Alors que le morphotype noir domine largement les populations de Nigritelle partout ailleurs, une population du plateau Puflatsch (nord de l’Italie) montre des proportions de morphotypes plus équilibrées : 62% de noirs, 28% de rouge et 10% de blanc. Un suivi de la population entre 1997 et 2016 indique que sur cette période la fréquence des morphotypes rouges et blancs a augmenté tandis que la fréquence du morphotype sauvage noir a diminué. Le morphotype rouge a montré un taux significativement plus élevé de graines produites, ce qui suggère que sa valeur sélective (fitness) serait plus importante. Chez cette espèce à fécondation croisée productrice de nectar, ce résultat s’explique par les préférences des insectes quant aux fleurs visitées : alors que les abeilles vont davantage visiter des fleurs sombres que des fleurs claires, les préférences sont inversées chez l’autre pollinisateur majeur de cette plante, les mouches. Le morphotype rouge semble être le seul qui soit à la fois populaire chez les abeilles et les mouches.

nigritelle_fig

a. Morphotypes noir, rouge et blanc.
b. Evolution de la proportion des morphotypes de la population de Puflatsch entre 1997 et 2016.
c. Valeur sélective (fitness) des trois morphotypes.
d. Relation entre la valeur sélective et la pollinisation : les plantes en cage, non pollinisée par les insectes, ont une valeur sélective quasi-nulle, contrairement aux plantes librement visitées par les insectes.
e. Nombre de visites par les mouches et les abeilles, selon le morphotype

 

Les différents morphotypes seraient expliqués par une mutation au niveau d’un facteur de transcription de type MYB qui régulerait l’expression du gène codant l’anthocyanidine synthase (ANS), l’enzyme produisant des cyanidines, principal pigment des morphotypes colorés. Les plantes de morphotype noir étaient toutes homozygotes pour l’allèle sauvage, tandis que les plantes de morphotype blanc ne portaient jamais cet allèle et que les plantes de morphotype rouge étaient hétérozygotes pour l’allèle sauvage. Des mutations différentes mais sur le même gène MYB ont aussi été observées dans une autre population de cette espèce, au Monte Bondone, à 75 km de la population initiale. Ces mutations indépendantes, observées pour des individus rouges ou blancs, suggèrent une évolution parallèle des morphotypes clairs chez au moins deux populations différentes.

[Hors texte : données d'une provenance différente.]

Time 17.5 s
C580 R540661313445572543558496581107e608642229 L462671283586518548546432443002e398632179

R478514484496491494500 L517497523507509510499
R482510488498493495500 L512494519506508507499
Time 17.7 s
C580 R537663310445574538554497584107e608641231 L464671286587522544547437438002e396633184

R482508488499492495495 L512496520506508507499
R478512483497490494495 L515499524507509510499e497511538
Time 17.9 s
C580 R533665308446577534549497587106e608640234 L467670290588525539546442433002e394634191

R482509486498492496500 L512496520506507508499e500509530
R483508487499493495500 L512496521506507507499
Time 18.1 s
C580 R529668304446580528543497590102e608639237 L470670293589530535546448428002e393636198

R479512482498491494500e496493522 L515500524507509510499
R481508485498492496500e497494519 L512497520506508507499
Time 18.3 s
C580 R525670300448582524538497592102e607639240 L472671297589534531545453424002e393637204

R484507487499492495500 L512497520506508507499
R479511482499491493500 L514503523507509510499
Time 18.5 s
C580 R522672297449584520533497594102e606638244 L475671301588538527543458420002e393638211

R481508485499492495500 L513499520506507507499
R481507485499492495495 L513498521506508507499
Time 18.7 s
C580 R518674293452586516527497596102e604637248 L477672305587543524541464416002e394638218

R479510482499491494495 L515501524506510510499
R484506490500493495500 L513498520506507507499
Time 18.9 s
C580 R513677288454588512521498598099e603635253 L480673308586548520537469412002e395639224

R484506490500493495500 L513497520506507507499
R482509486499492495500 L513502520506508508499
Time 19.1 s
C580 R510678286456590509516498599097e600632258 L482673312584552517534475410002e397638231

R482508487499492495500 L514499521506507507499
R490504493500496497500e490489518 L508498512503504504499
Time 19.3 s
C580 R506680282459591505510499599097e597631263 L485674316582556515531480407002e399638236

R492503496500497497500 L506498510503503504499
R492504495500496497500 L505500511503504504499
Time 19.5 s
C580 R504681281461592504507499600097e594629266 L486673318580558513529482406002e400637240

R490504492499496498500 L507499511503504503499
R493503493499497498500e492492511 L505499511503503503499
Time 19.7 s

Cette étude chez la nigritelle noire représente une première mise en évidence claire d’un réel cas d’avantage aux hétérozygotes, plutôt qu’une sélection indirecte des hétérozygotes par le biais d’effets délétères observés chez les génotypes homozygotes. Elle vient donc confirmer les travaux de Theodosius Dobzhansky qui avait introduit dans les années 1950 le concept de superdominance et montre que ce concept pourrait permettre d’expliquer certains cas de maintien de polymorphisme dans la nature.

Références de l’article :

Roman T. Kellenberger, Kelsey J. R. P. Byers, Rita M. De Brito Francisco, Yannick M. Staedler, Amy M. LaFountain, Jürg Schönenberger, Florian P. Schiestl, Philipp M. Schlüter (2019) Emergence of a floral colour polymorphism by pollinator-mediated overdominance. Nature Communications. 10: 63. Publié le 8 janvier 2019.